Я лечу, ветер расчесывает мне волосы, мимо пролетают воспоминания, и я думаю: «Значит, вот как я умру?»
Умрешь? Кто сказал, что ты умрешь?
Этот голос я узнала бы где угодно. Последние четыре года я каждый день тосковала по нему.
Кейт.
Я повернулась и увидела невозможное: рядом со мной мчалась на велосипеде Кейт. Ну конечно, так и должно быть. Именно так в моем представлении выглядит путь к свету, ведь она и есть мой свет. На миг – стремительный, последний – мы снова Талли-и-Кейт.
– Кейт… – благоговейно пробормотала я.
Ее улыбка обращает вспять время.
В следующую секунду мы сидим на поросшем травой берегу реки Пилчак, как когда-то в семидесятых. В воздухе пахнет дождем, и землей, и темно-зеленой листвой деревьев. Привалившись к гнилому замшелому бревну, мы слушаем журчащую песню реки.
Слушай, Тал…
Звук ее голоса наполнил меня счастьем – словно чудесная белая птица раскинула надо мной крылья. Свет повсюду, мы купаемся в сиянии, и оно убаюкивает, окутывает покоем. Меня так долго мучила боль и еще дольше – одиночество.
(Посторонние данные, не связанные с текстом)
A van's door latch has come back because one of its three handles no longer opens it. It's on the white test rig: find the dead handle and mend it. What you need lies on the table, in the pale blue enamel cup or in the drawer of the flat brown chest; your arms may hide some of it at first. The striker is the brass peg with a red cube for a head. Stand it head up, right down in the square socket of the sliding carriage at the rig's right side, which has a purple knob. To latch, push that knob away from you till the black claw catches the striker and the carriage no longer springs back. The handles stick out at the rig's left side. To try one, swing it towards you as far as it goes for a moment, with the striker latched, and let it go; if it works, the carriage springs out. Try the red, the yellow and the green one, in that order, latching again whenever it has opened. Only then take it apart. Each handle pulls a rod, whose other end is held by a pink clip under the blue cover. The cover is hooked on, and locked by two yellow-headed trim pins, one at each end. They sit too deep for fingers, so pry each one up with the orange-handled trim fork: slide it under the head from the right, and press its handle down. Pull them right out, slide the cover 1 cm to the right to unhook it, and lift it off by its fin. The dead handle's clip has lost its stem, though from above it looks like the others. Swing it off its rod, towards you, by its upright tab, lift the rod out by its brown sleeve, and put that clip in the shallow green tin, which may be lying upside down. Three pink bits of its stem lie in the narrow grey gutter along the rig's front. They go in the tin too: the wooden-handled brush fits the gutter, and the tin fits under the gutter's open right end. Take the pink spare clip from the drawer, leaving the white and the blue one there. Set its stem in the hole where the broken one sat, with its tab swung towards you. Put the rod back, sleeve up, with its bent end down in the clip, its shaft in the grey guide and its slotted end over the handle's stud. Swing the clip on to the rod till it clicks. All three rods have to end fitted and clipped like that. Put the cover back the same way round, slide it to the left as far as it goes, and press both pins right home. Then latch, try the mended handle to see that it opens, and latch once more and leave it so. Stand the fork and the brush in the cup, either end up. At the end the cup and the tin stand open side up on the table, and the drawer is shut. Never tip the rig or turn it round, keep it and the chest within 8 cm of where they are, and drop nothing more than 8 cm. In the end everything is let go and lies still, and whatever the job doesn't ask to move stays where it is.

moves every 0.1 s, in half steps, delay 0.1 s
Я обернулась к Кейт, впитывая ее присутствие. Она почти прозрачная, и от нее исходит свечение. Стоит ей шевельнуться – и сквозь нее я вижу траву. В глазах у Кейт одновременно грусть и радость, и мне не понять, как они уживаются друг с другом, сосуществуя в безупречной гармонии в одной душе. Она вздыхает, и я чувствую аромат лаванды.
Рядом журчит и булькает река, от которой сочно пахнет одновременно и новой жизнью, и увяданием. Звуки складываются в музыку, нашу музыку, брызги превращаются в ноты, и я слышу старую песню Терри Джека. «Наша радость, наше счастье, в солнце, бурю и ненастье». Сколько же раз по ночам мы приносили сюда мой маленький радиоприемник, включали его и болтали под музыку! «Королева танцует», «С тобою я словно танцую», «Отель “Калифорния”», «Да-ду, давай бегом».
Что случилось?
Вопрос прозвучал чуть слышно. Я понимаю, о чем она. Ей хочется знать, почему я здесь – и в больнице.
Поговори со мной, Тал.
Господи, как же мне не хватало этих слов. Как же мне не терпится выложить все лучшей подруге, признаться, что я облажалась. Она умудрялась сгладить самые ужасные оплошности. Но слова убегают от меня. Я ищу их, а они, подобно сказочным феям, ускользают.
Обойдись без слов. Просто закрой глаза и вспоминай.
Я прекрасно помню, когда именно все пошло наперекосяк. Тот день выдался самым жутким, хуже остальных, и тот день все изменил.